Chapter 6

Josiah turned and quickly made his way back to the barn. 'Thank God there are no animals in there,' he thought as the fire began to lick its way up the walls and the fresh hay burned rapidly.

"Josiah! Jed's missing." Marion had made her way from the house to tell her husband that their grandson was nowhere to be found. "He's not in the house. I don't know where he could be at this hour."

"Marion, I don't have time to search for him right now." Both turned as headlights lit up the driveway. Two beat-up pick-up trucks pulled up and four men from two neighboring farms sprung out. "Josiah, where are the buckets?"

"Over there, by the fence." The five men then put themselves in a line from the horse trough to the side of the barn where a bucket brigade tried to douse some of the flames and keep the barn from burning down. Five minutes later a siren was heard. "Thank God! Marion, go up to the driveway and direct the volunteers where to put the hose in."
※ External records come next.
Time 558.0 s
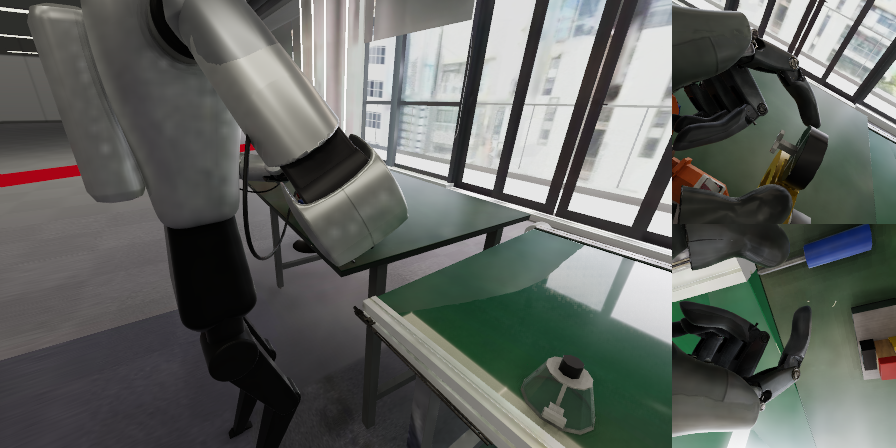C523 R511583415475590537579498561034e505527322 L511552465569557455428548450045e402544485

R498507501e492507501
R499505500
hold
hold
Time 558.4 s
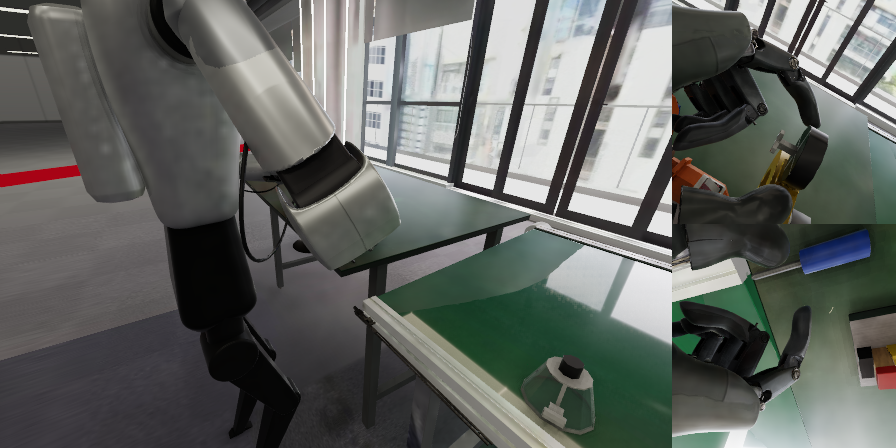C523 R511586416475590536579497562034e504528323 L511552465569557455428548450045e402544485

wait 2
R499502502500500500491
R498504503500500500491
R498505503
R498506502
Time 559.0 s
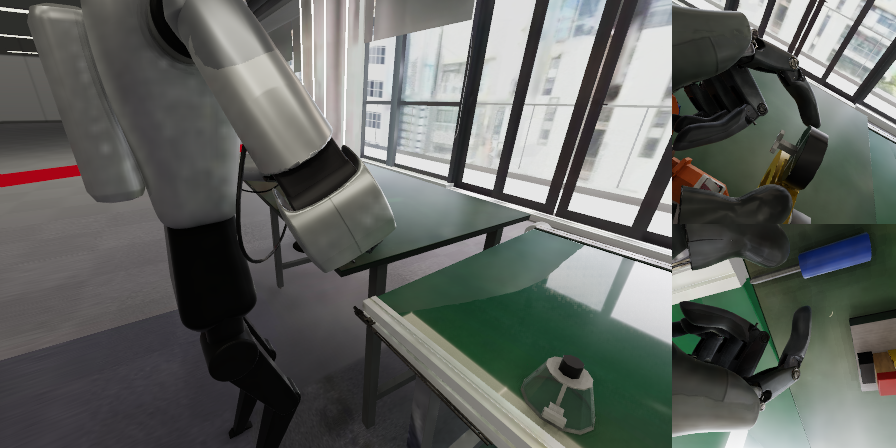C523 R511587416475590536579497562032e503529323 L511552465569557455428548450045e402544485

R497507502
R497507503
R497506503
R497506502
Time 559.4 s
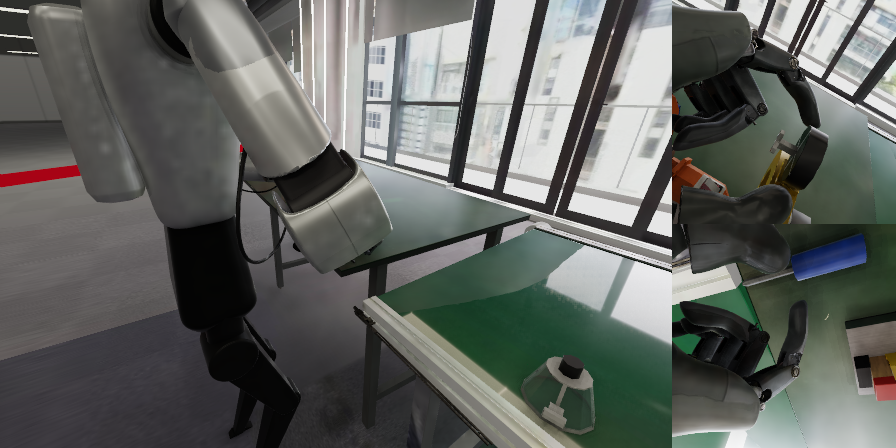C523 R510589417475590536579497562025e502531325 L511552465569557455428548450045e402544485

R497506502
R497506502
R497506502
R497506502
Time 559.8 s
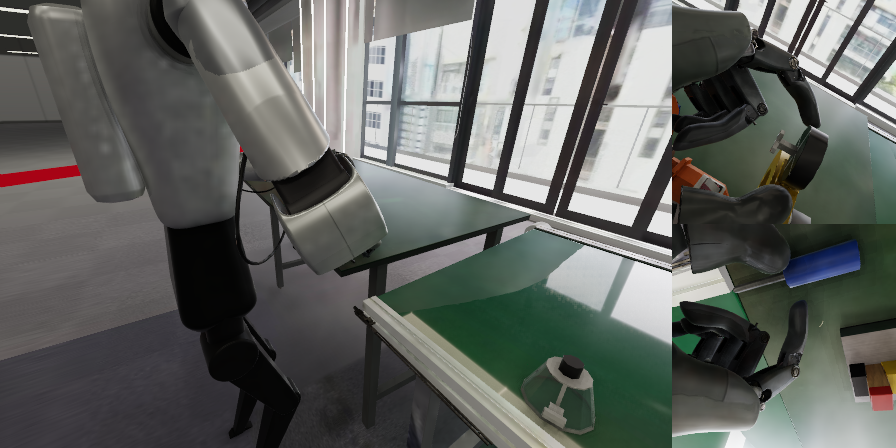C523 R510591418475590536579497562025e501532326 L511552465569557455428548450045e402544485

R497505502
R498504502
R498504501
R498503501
Marion turned to do as she was told but a familiar voice was heard over the noise of the bucket brigade. "Help me, Grandma!"

Marion turned back to the barn only to see Jed's anguished face in the upper hay window as he screamed once again. "HELP ME!"

"Jed!" She ran to her husband shouting, "Josiah! LOOK! It's Jed! He's in the hay loft!"

Josiah looked at where his wife was pointing, a sick feeling enveloping him as he saw his grandson's face highlighted by the flames as they danced higher and higher toward that opening. "Luke, you and George put the water on this side. Jed's in the hay loft."

"Grandpa! Help me!" Jed continued to yell, trying to stay calm but he knew that it was only a matter of minutes before the hay around him caught fire.

"Josiah, DO SOMETHING! He's not going to last much longer!" Marion screamed at her husband.

"I'm coming, son. I'm coming." Josiah looked around for a ladder and spotted one about a hundred feet away from the barn. He ran as fast as his sixty-five year old legs would take him and dragged the heavy wood over to the side of the barn that Jed had been seen.

'Had been seen' suddenly flared in Josiah's mind. "JED!" he screamed. "Jed where are you?"

A couple of the volunteer fireman held the ladder as Josiah scrambled up and through the hay opening. The smoke was intense and he could barely see where he was going. Flames were beginning to lick at his boots as the hay rapidly caught fire. "JED! JED! Where are you? Talk to me!"

He quickly scanned the loft, unable to see any sign of his grandson. "JED! Where are you son?" The acid smoke was beginning to make it hard for him to breathe but he was determined to find the boy. Or die trying.